Phillip Thomas was born in 1980, in Kingston, Jamaica. He holds a BFA in Painting in 2003 from the Edna Manley College of the Visual and Performing Arts and an MFA from the New York Academy of Art. He has exhibited extensively locally and internationally and is represented in major collections. His recent exhibitions include his solo show “Rich in Black History” (2019) at the RJD Gallery, Bridgehampton, NY, and “Coffee, Rhum, Sugar & Gold: A Postcolonial Paradox” at the Museum of the African Diaspora San Francisco. His awards include the Bronze Musgrave Medal of the Institute of Jamaica, the Public Prize in the 2006 SuperPlus Under 40 Artist of the Year competition, the Aaron Matalon Award in the 2008 National Biennial at the National Gallery of Jamaica, and the Albert Huie Award for Painting at the Edna Manley College in 2003. Thomas lives and works in Kingston, Jamaica, and lectures in Painting at the Edna Manley College.

Veerle Poupeye: How do you situate and define yourself as an artist, in the contemporary Jamaican and Caribbean context? Is that, in fact, the context in which you situate and define yourself and, if not, how else would you contextualize your practice?

Phillip Thomas: It has been a very complicated problem for contemporary artists of the region for some time now. The very structure of the question suggests that artists of the region ought to, in some way, self-consciously produce works of art that reflects some sort of idea about Caribbean aesthetics. As one can imagine, these types of problems produce not just specific aesthetic problems, but ultimately complicate the ways in which we go about the very nature of aesthetic problem-solving. We must, at some point, make up our minds as to what it is that we intend to produce here in the Caribbean – art or artifacts.
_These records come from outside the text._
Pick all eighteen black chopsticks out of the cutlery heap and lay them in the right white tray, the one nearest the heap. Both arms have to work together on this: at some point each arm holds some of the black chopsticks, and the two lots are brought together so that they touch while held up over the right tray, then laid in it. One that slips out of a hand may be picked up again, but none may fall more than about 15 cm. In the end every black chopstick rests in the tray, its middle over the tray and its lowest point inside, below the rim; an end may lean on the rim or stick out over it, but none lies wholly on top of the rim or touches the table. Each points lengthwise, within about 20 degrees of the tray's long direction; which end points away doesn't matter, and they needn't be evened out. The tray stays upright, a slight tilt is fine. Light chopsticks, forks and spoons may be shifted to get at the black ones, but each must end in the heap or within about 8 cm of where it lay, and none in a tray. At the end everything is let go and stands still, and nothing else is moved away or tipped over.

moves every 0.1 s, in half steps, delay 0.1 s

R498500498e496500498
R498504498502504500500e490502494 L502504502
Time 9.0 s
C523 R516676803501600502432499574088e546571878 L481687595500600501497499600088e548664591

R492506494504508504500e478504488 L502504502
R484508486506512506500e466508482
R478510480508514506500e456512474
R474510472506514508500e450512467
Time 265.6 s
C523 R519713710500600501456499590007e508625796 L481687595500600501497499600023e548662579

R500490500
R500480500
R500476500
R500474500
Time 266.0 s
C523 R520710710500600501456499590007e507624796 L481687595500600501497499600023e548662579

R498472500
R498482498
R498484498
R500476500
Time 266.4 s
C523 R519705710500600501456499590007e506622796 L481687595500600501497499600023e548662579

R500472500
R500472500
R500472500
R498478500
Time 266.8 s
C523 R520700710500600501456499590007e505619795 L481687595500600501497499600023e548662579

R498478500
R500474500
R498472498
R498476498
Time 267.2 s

If we are going to question whether or not the “subaltern” can speak, we cannot merely be content with speaking in unison, where that is appropriate, but, perhaps more importantly, we must also strive for individuality.

Regionalism through art must be, in my opinion, firstly an endeavor that occurs through the rigors of academic and aesthetic inquiry. Secondly, we must use our present lives and experiences in conjunction with the understanding of our historical narratives in order to convey our truest selves. If our aesthetic investigations are merely remnants of the demands of the “art market”, in other parts of the world, then those demands will produce a false sense of homogeneity. This problem of aesthetic uniformity almost destroyed Haitian Art, for example. Remember, there was a time when Haitian artists were driven to singularity by the global art market. This in turn rendered the works almost indistinguishable in their make and subject matter. Thankfully now, we can all see that this financial suffocation has changed over the years and I think for the better. Certainly, some cultures are more susceptible to these kinds of globally recognized iconographies, and Jamaica is one such cultural product. We even go as far as calling our culture “Brand Jamaica.”
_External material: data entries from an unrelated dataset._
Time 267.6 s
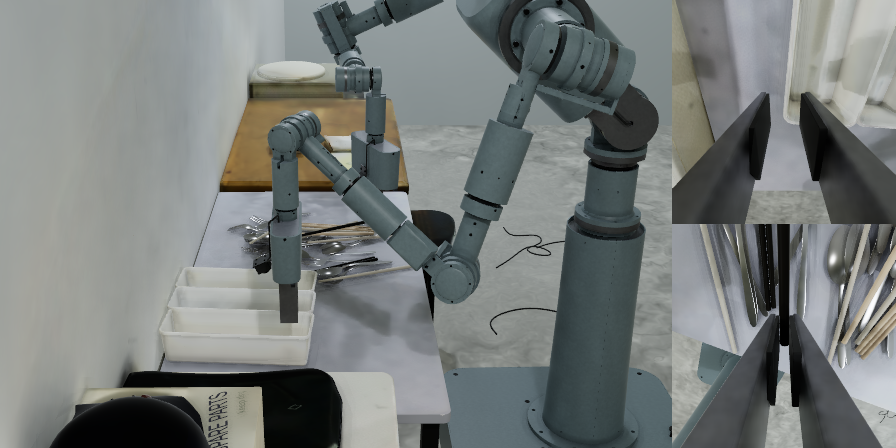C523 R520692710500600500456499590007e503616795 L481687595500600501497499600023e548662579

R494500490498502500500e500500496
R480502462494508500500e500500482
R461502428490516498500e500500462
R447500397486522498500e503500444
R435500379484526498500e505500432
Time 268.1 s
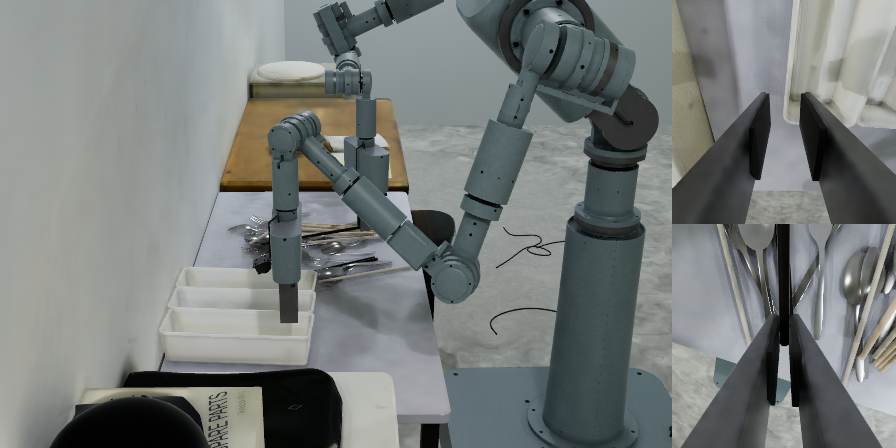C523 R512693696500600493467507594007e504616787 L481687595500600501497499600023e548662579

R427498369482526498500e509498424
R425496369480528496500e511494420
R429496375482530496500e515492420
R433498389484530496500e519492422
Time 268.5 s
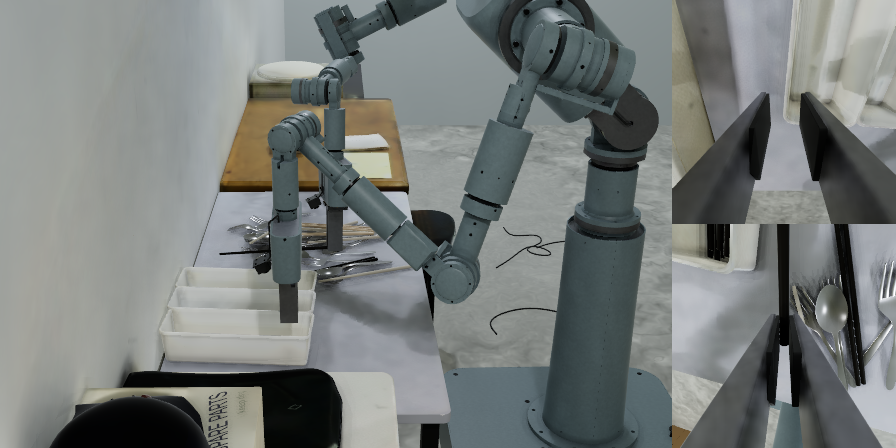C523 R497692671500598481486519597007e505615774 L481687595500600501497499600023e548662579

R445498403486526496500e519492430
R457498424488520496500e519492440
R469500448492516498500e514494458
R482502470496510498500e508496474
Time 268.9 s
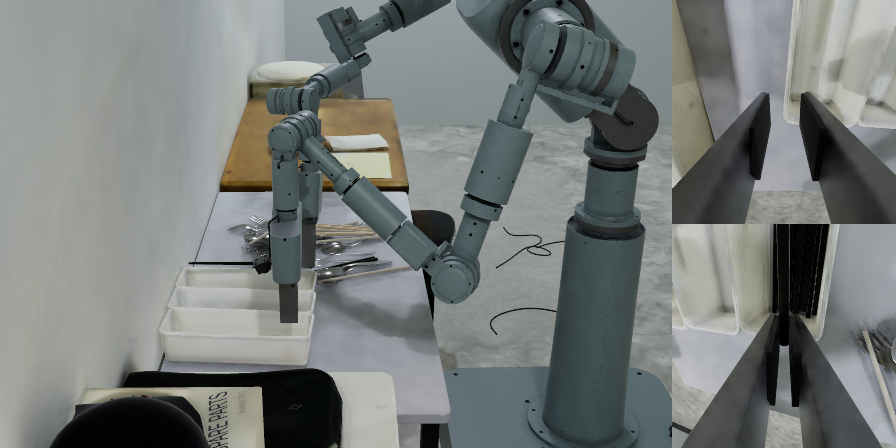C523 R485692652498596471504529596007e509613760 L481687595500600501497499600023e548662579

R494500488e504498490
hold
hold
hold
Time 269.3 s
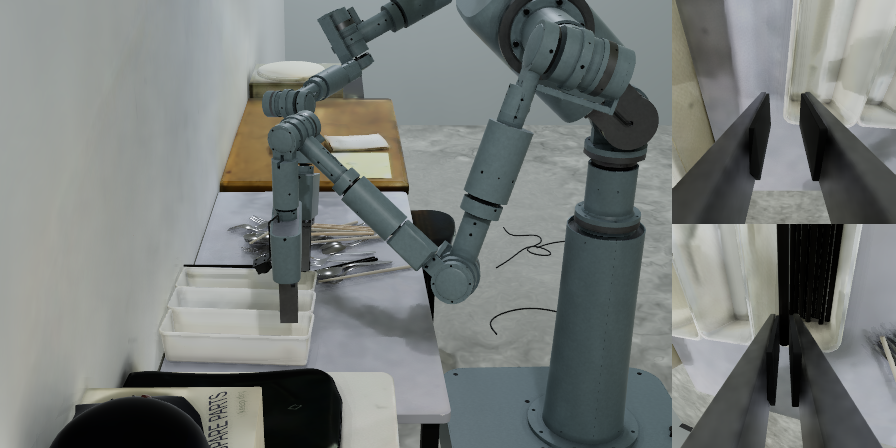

Phillip Thomas – Pimper’s Paradise – The Terra Nova Nights Edition (2019, mixed media on canvas, 87 x 192″)

As for my own Jamaican or Caribbean contextualization in art, I am often speaking from a very personal space and experience through which I am “reverse-engineering” some of our national and perhaps regional concerns. One of the ways in which I have gone about discussing some of the aesthetic issues here in Jamaica, is through critiquing the problems of representation, authenticity, authorship and ownership. Much of “our” art history in Jamaica, going back to the 18th century, has primarily been about the depiction of ownership and the “other”. This meant that much of the depictions of Jamaican life was designed to present the land and people as resources that are primed for exploitation. The depictions of Jamaican life, or rather, life in Jamaica, in much of the work of the “Itinerant Painters”, didn’t simply present their subject as merely the acquisition of property but more importantly, they presented the ownership of “subjects”. This manner of depicting acquisition presented a very clear distinction between owner and owned. Now, I have argued that much of those structures are still in place today and we haven’t been able to have an honest discussion about the ways in which our search for “authenticity” has created, inadvertently or otherwise, the means through which the subject of Jamaican art is made synonymous with the demography of the working-class.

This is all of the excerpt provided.